Be the Change: An Integrative Program for Personal and Professional Transformation

 

Session Description:
•    Are you or your colleagues experiencing change fatigue? •    Is your library stretched so thin with operational needs that “leading change” falls to the bottom of the list?   •    Do you wrestle with integrating equity and inclusion into your library’s core strategic goals? •    Are you looking for more than a “workshop” to help build organizational capacity for change? •    If you answered yes to any of these questions, you are not alone. This session will preview Be the Change: An Integrative Program for Personal and Professional Transformation, a new program for academic libraries and people who work in them. Participants will be introduced to new ways of thinking about and approach to personal and organizational change. DeEtta Jones and Associates brings decades of experience supporting academic libraries’ professional development needs. From the Library Managements Skills Institutes (LMSI’s) to strategic planning and organizational culture-building, we have been trusted advisors and partners. We have also received many requests for professional development that builds upon the LMSI’s and provides scalable and sustainable tools for organizational change. Be the Change is designed built upon the assumption that personal well-being expands one’s ability to be effective professionals and change leaders.  Participants in this session will leave with tools for immediate application and sharing.

 

Ban the Nazis, Jack: Teaching Information “Ownership” in Information Literacy Instruction

 

Session Description:
How can librarians help students grapple with the fact that they don’t own their content on social media?
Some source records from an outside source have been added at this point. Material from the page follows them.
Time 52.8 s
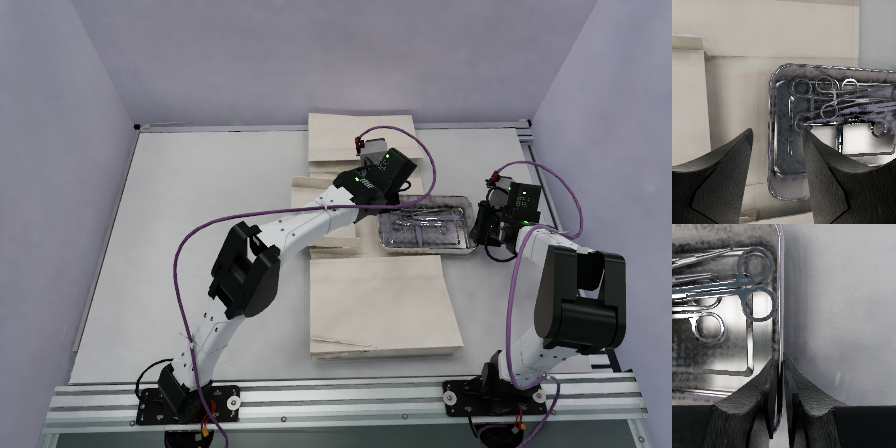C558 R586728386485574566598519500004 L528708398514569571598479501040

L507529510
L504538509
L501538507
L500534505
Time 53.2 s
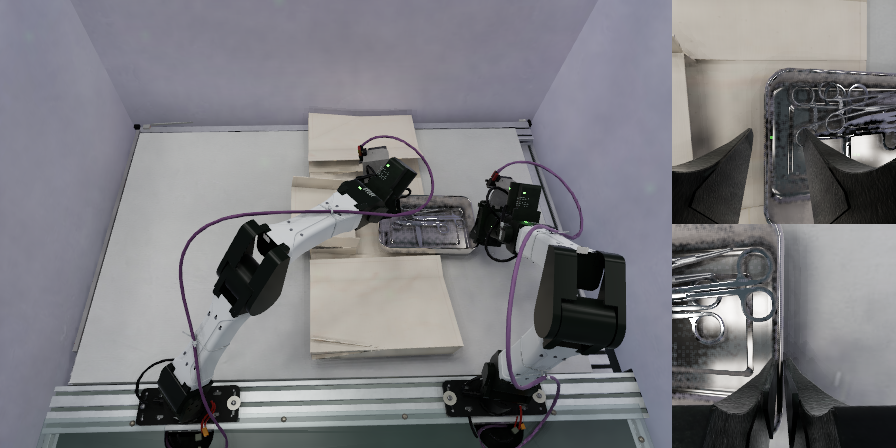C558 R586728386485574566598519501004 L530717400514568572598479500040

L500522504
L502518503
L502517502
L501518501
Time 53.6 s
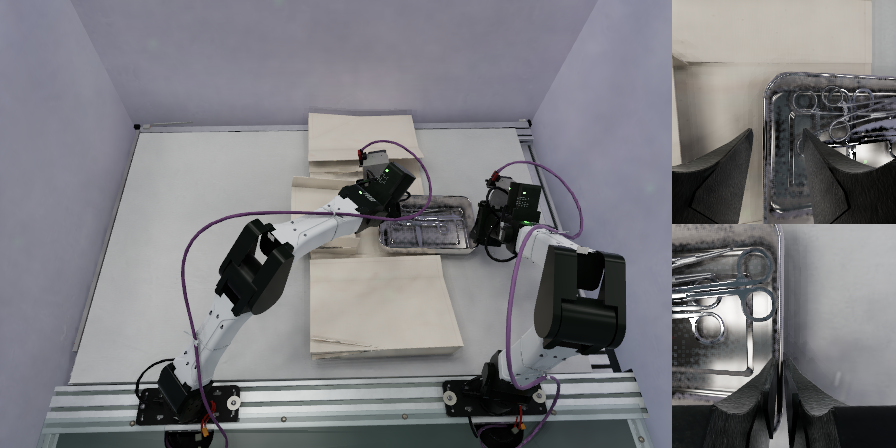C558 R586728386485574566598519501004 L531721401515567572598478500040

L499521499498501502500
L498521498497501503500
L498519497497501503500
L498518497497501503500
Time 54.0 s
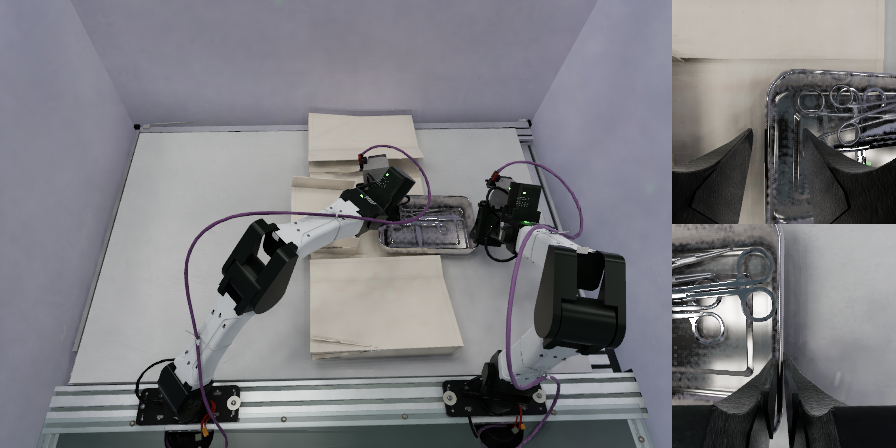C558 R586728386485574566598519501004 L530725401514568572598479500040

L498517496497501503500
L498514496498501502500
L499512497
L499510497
Providing content and using content is not the same as common ownership and it is imperative that we help students recognize and navigate that difference as scholars and people. This session will examine how we can help students think more consciously about ownership and maintenance of information infrastructure. We will look specifically at the differences between material ownership and feelings of ownership and why that dissonance is vital to contemporary information literacy instruction.

 

Analyzing an Interactive Chatbot and its Impact on Academic Reference Services

 

Session Description:
Chatbots (also known as conversational agents, artificial conversation entities, or chatterboxes) are computer applications that imitate human personality. Our libraries chatbot is only one of a few academic library chatbots in existence in the United States. The chatbot helps with simple directional and/or factual questions, can serve multiple patrons at one time, works 24×7 with very little mediation, and provides consistent answers. Statistical data for over 10,000 questions have been collected and will be analyzed to gain insights into how the conversational agent is used. Over 4, 000 transcripts will also be analyzed to determine how patrons are asking questions.

 

Alternative Narratives for Space Planning

 

Session Description:
Panelists will discuss the way concepts from disciplines such as neuroscience, cognitive architecture, and environmental psychology and methods such as environmental autobiography and walking interviews can be used in the assessment of library spaces. They will focus on how these concepts and methods are used to discover how to encourage patrons to create new narratives and develop attachments within our spaces that help them accomplish their tasks. Panelists will present the research behind key methods and discuss how these can be integrated into practical methods to assess and design space. Applicable to all project types and academic library sizes.